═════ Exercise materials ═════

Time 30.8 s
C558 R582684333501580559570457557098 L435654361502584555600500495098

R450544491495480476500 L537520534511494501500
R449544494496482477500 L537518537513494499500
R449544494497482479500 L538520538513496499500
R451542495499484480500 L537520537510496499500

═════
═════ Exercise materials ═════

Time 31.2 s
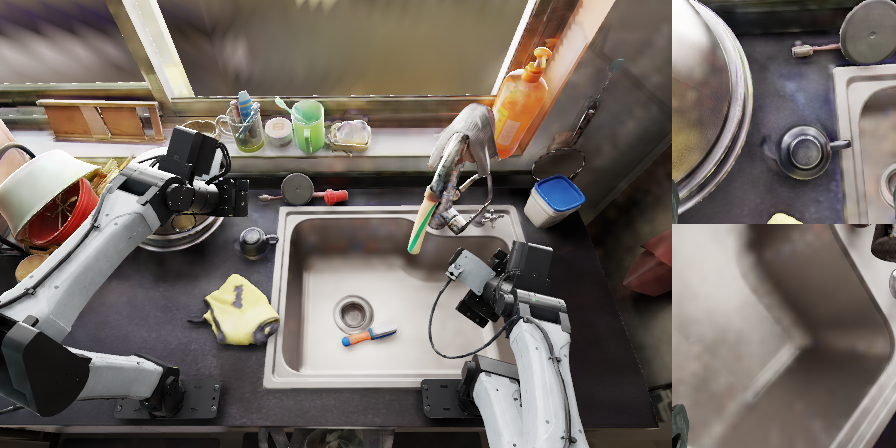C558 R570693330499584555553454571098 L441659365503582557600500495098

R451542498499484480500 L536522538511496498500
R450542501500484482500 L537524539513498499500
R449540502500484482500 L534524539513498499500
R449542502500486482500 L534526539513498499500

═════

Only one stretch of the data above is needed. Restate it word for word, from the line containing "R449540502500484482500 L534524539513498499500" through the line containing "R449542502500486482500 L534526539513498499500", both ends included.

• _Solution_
R449540502500484482500 L534524539513498499500
R449542502500486482500 L534526539513498499500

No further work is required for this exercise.